Extinct genus of cetaceans

Cetotheriopsis is a genus of extinct cetaceans of the family Cetotheriopsidae.

==Taxonomy==
The type species of this genus, C. lintianus, was originally described as a species of Balaenodon (a genus of extinct sperm whale) by German paleontologist Hermann von Meyer. It was eventually recognized as distinct from the type species of Balaenodon, and it was given the new generic name Stenodon. However, it was later renamed Cetotheriopsis because Stenodon had already been used for a gastropod by Constantine Samuel Rafinesque in 1818. For his part, Pierre-Joseph van Beneden coined Aulocetus as a replacement name for Stenodon, unaware of the earlier replacement name.
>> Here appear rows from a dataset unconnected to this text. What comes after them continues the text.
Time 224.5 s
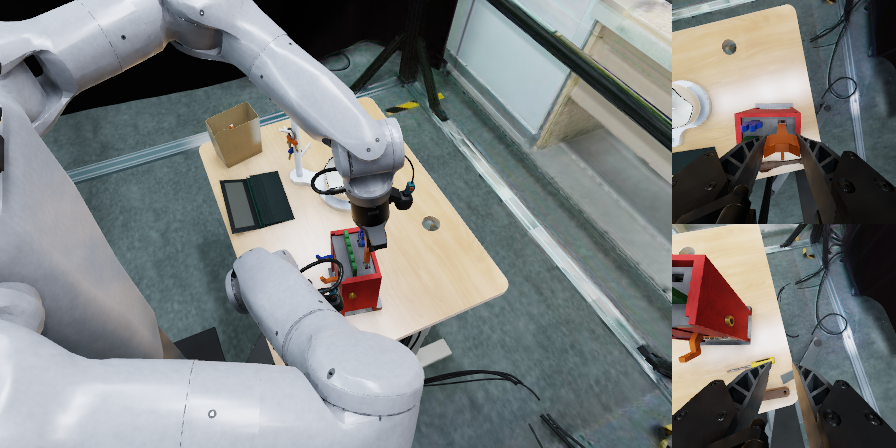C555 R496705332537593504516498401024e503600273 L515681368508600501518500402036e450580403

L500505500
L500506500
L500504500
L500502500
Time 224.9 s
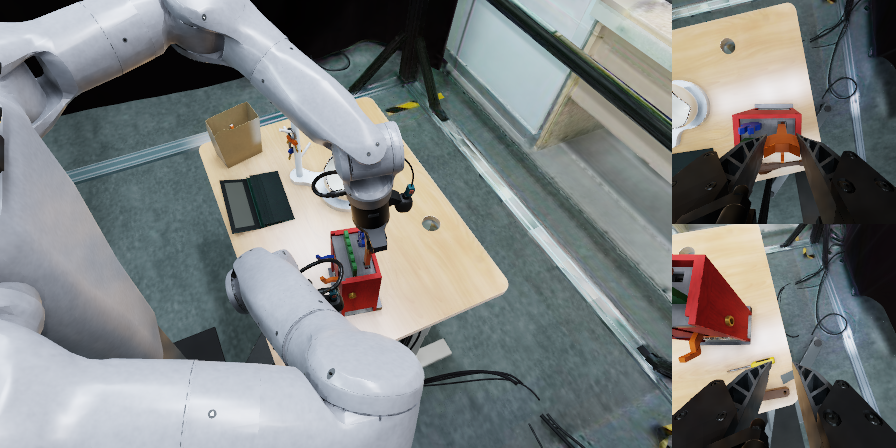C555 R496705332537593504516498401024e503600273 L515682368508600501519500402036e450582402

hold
Since Cetotheriopsis has priority over Aulocetus and both were based on the same type species, Aulocetus is a junior objective synonym of Cetotheriopsis.

===Misassigned species===
- Aulocetus sammarinensis was formerly assigned to this genus, but is now recognized as a distinct genus, Titanocetus. Aulocetus lovisati and A. calaritanus, both from Miocene-age deposits in Italy, are also generically distinct and in need of new generic names.
- Aulocetus latus, known from a Tortonian-age geologic unit in Portugal, is now assigned to Adicetus.